Talking about money troubles still seen as a taboo

Talking about money troubles still seen as a taboo

According to new research, our reluctance to talk about money troubles is having a dramatic impact on our relationships but borrowing money is still a tricky topic.

The research, from short term loan provider, Peachy Loans, suggests that 62% of us are too embarrassed to ask for money from friends and family, even when we really need it. women are more likely to be embarassed than men, with 70 percent saying they would be too embarassed compared to 54 per cent of men.

Although some of the hesitation comes from a good place - one in five (21 per cent) don't ask because they don't wan't to break family or friend's trust - this can end up doing more harm than good as those money troubles spiral out of control. Almost a third (29 per cent) of us keep credit card debt a secret from partners, which undermines trust and can lead to relationship breakdown.

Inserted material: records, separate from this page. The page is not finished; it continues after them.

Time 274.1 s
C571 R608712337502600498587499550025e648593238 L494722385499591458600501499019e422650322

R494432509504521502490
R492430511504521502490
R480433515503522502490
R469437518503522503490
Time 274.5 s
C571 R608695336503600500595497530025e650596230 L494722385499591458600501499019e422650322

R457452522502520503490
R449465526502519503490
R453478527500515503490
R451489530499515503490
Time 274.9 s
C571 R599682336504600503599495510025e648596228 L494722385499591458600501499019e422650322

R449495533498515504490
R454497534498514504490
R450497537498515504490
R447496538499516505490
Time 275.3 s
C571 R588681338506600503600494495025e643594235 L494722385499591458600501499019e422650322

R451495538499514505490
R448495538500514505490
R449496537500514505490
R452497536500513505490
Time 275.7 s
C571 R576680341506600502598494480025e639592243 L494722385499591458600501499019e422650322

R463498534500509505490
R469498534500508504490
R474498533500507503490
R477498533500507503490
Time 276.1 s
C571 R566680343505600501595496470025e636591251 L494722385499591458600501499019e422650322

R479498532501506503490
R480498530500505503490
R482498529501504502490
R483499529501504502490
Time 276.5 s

Credit expert Katre Kaarenperk-Vanatoa offers this advice:

‘It’s hard to talk about money troubles, especially if you’re in a relationship. But keeping secrets can cause lasting harm to a relationship, not to mention your credit rating. Facing the problem, talking about it, and working on a solution is the best way forward, and a loan can be a reasonable place to start taking back control.’

Money trouble is the number one cause of divorce in early marriage, and while 40% of us are worried about awkward conversations about money, it can often be the start of a solution. The best way to deal with money trouble is to talk about it, get advice, and deal with the problem head-on.